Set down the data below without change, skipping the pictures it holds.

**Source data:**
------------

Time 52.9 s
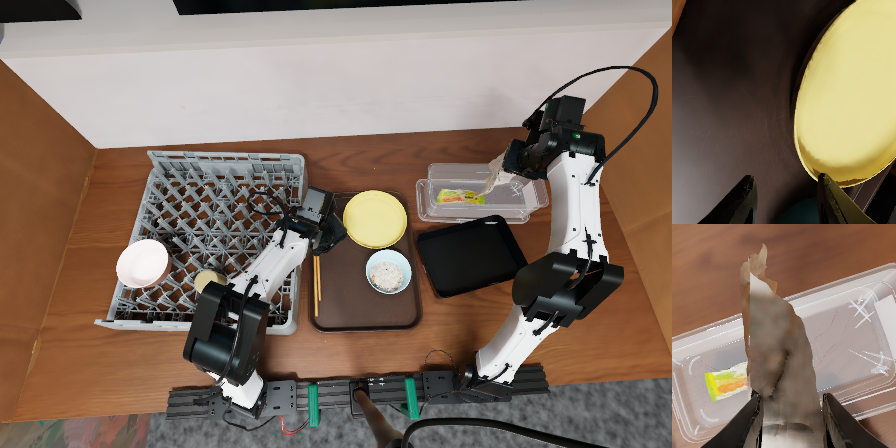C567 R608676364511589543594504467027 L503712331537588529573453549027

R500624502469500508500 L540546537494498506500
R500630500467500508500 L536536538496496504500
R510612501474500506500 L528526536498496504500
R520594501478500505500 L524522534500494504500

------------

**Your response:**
Time 52.9 s
C567 R608676364511589543594504467027 L503712331537588529573453549027

R500624502469500508500 L540546537494498506500
R500630500467500508500 L536536538496496504500
R510612501474500506500 L528526536498496504500
R520594501478500505500 L524522534500494504500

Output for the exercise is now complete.